Women Pastors in the Churches?
Before 1970, hardly any Southern Baptist (SB) women had become preachers/pastors. During the time I was a graduate student at The Southern Baptist Theological Seminary, though, in 1964 Addie Davis (1917~2005) was ordained in an SB church in North Carolina.
Other Protestant denominations had ordained women much sooner. For example, Anna Howard Shaw was ordained by the Methodist Church way back in 1880, and women were similarly ordained by the Christian Church (Disciples of Christ) in 1888.
According to this 10/18 Christian Century article, at seminaries and divinity schools affiliated with mainline churches, women have been about half of M.Div. students since 1998—but are still only 27 percent of pastors in congregations.
The church that June and I are members of belongs to the Western District Conference of Mennonite Church USA. An Aug. 201article in Mennonite World Review reports, “Today, 40 of Western District’s 85 active pastors are women.” This includes Ruth Harder, who has been June’s and my pastor for the past six years—and a fine pastor she is!
My Experience with Women Pastors
Long before being a member of a church with a woman pastor here in the U.S., from the early 1980s I began to have more and more female students in the seminary classes I taught in Japan. Many of them went on to become pastors in Japan Baptist Convention churches.
One of my students was Okamura Naoko-san. While a student, she began attending the Fukuoka International Church, of which I was the founding pastor, and then after graduation she became the assistant pastor. A few years later she became my co-pastor, and that worked out well.
It was my privilege to preach Okamura-sensei’s ordination sermon. And it was partly because of that close relationship with a woman pastor that June and I could not conscientiously sign the statement that we would work “in accordance with and not contrary to” Baptist Faith & Message, 2000.
That historic doctrinal statement of Southern Baptists as revised in 2000 stipulated that women should not serve as pastors. Our refusal to sign our agreement with that statement led to our being unilaterally placed on retirement status in 2003 by the International Mission Board of the SBC.
The Catholic Church, in spite of now having four female Doctors of the Church, and the Southern Baptist Convention since 2000 are, by far, the largest Christian churches/denominations that do not ordain women.
What a shame!

29 comments:

  1. Thinking Friend Eric Dollard in Chicago was the first to respond to this blog post:

    "Thanks, Leroy, for bringing up this issue.

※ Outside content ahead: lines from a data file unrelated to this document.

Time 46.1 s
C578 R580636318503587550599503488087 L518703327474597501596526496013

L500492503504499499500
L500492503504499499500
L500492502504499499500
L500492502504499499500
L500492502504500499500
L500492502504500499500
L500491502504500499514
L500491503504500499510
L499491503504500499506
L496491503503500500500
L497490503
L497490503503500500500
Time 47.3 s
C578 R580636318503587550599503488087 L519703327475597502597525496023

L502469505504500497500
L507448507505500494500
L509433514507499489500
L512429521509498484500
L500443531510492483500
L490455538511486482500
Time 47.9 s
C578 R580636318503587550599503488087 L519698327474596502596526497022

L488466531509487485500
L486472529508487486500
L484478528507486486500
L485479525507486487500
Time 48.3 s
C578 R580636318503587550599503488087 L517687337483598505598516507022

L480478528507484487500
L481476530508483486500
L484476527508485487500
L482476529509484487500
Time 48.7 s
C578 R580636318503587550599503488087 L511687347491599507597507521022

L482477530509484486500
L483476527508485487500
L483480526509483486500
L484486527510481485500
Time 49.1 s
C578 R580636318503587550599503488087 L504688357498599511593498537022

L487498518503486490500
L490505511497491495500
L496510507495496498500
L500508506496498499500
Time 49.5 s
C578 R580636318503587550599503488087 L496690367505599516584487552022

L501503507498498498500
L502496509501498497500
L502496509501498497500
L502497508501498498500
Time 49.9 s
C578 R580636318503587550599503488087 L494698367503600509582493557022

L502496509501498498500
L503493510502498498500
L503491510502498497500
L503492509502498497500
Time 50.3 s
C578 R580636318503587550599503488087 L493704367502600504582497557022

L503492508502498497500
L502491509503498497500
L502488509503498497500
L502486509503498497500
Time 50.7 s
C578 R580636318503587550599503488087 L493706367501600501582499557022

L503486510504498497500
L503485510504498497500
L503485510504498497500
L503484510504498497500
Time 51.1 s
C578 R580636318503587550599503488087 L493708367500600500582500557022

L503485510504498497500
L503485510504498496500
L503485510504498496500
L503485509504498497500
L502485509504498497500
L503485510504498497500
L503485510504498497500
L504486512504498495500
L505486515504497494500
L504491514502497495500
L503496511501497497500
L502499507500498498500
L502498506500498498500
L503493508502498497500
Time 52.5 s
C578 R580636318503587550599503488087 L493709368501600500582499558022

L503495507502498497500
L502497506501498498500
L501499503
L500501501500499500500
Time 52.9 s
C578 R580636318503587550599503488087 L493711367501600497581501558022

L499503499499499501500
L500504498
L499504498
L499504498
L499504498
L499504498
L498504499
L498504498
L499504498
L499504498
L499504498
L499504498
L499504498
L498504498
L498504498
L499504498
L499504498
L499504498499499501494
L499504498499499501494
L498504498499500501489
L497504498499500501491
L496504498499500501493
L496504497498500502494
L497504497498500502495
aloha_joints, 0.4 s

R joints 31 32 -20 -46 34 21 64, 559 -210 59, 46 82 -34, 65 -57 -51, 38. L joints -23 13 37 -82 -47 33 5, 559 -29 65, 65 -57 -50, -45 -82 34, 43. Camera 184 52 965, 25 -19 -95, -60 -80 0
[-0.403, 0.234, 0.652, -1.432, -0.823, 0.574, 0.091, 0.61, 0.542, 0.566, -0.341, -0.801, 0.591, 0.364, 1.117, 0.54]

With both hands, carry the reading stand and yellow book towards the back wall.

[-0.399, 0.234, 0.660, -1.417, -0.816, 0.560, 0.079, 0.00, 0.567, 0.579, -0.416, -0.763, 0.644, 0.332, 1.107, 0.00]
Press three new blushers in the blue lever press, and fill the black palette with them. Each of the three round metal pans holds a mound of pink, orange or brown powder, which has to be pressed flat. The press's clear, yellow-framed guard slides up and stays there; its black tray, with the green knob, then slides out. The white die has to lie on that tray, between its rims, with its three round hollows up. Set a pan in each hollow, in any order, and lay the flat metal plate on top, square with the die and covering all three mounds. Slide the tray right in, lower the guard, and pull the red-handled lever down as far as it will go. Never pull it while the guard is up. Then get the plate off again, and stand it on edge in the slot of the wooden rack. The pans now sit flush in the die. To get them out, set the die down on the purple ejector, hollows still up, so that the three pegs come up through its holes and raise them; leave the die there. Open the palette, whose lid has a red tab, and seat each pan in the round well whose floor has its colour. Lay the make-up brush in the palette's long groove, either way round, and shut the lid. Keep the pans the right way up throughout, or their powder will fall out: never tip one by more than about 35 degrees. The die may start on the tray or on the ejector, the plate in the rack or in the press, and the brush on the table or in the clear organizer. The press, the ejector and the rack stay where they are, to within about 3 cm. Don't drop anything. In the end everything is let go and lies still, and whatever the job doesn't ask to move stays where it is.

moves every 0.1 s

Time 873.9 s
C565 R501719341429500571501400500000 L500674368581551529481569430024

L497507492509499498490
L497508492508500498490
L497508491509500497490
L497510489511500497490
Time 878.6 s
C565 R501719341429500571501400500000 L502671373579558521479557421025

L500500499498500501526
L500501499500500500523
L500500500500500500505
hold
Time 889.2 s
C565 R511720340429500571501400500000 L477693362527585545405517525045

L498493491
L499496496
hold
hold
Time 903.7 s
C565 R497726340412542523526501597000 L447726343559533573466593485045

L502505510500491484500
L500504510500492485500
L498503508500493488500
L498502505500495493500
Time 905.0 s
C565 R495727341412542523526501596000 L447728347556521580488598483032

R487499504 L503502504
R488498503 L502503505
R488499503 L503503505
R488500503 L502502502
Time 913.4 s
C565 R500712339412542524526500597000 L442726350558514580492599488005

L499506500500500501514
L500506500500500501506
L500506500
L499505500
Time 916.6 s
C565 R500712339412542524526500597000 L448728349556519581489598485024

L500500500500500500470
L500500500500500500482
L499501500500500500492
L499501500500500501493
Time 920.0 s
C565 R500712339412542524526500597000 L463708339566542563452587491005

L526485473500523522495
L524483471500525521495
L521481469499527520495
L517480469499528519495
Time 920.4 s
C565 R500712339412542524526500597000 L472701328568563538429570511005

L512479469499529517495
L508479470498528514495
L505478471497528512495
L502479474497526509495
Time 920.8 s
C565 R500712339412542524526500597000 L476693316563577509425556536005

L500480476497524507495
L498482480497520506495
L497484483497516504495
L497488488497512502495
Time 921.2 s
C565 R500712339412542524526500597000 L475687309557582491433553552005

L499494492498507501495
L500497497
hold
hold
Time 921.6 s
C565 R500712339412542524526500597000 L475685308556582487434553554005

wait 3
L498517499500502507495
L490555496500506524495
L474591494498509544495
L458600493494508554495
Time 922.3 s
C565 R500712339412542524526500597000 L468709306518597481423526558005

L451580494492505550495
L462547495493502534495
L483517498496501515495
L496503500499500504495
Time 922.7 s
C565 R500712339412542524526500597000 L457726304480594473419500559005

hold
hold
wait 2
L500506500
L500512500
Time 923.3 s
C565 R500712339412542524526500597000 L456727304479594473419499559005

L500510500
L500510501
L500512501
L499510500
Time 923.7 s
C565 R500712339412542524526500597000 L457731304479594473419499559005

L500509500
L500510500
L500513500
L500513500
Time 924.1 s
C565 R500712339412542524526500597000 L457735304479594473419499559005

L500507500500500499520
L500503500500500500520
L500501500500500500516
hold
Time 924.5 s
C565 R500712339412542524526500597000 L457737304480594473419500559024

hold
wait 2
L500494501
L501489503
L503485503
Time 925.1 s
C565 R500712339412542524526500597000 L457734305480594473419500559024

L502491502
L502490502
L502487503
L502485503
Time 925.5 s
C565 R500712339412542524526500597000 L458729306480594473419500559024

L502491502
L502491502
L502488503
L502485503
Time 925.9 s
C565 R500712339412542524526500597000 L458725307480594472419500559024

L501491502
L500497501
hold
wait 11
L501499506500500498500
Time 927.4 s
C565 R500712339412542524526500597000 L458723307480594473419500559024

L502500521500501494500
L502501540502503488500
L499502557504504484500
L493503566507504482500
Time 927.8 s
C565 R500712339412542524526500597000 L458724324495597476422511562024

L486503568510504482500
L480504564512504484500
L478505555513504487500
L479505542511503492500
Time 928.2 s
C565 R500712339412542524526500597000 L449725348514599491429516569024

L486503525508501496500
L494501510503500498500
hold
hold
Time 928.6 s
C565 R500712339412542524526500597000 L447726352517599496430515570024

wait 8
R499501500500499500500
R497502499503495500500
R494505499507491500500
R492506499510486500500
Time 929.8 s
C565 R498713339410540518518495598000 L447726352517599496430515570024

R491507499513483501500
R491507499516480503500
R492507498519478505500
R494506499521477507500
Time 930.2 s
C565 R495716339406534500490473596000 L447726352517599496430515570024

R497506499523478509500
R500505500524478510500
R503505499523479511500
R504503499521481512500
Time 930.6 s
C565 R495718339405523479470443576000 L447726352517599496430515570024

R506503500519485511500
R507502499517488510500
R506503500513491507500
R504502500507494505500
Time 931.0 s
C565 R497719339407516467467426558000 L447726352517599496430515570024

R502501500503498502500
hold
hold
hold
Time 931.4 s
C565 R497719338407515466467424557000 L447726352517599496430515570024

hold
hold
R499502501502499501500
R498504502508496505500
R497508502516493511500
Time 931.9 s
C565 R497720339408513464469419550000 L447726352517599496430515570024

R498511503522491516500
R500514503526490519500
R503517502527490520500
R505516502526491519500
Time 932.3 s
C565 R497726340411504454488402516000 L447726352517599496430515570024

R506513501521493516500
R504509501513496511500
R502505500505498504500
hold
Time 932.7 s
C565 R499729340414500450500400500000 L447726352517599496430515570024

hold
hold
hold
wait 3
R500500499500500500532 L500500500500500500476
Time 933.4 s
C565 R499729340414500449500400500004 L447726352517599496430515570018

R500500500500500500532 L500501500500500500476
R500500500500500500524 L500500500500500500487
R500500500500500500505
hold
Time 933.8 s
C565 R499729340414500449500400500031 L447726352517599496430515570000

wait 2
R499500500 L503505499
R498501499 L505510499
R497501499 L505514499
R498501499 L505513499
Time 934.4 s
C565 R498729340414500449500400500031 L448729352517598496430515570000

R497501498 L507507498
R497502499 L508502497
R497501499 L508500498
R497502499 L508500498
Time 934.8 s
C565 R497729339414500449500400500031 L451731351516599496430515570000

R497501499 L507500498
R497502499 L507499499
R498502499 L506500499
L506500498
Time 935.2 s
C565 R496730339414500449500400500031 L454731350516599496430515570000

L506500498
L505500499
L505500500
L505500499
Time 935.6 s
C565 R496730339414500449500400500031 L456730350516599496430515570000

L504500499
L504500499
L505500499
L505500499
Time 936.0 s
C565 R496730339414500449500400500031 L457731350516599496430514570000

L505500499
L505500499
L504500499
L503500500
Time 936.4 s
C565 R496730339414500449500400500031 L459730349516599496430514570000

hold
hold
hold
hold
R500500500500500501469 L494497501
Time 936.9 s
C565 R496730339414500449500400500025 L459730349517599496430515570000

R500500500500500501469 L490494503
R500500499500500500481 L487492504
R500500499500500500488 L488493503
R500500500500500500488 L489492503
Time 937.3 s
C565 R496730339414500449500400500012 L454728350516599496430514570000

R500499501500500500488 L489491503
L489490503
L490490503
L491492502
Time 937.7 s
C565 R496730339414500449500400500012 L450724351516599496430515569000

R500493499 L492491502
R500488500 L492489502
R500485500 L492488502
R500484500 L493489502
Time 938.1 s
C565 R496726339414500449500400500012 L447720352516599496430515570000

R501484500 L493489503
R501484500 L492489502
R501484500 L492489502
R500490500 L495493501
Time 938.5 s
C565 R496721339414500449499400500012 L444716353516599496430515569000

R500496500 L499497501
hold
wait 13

    "Ever since my father convinced me in 1970 that women should be ordained, I have been a strong supporter of women in the clergy--and, as you point out, their numbers are increasing. Wicker Park Lutheran Church is a training congregation for interns, who generally serve for one year from one summer to the next. They are given the title of 'vicar.' Since 2017, we have had four interns, three of which are women: Bridget, who has a beautiful singing voice; Sarah; and Paisley, whose internship ended yesterday, We are now receiving a new intern, Bethany, obviously another woman. The lone male is Alex, who served only as a summer intern. All of these interns, especially the women, have impressed me with their poise and commitment.

    Paisley is a lesbian and openly so. In one of her sermons, she described her experiences in 'coming out'; it was a courageous sermon and I admire her for it."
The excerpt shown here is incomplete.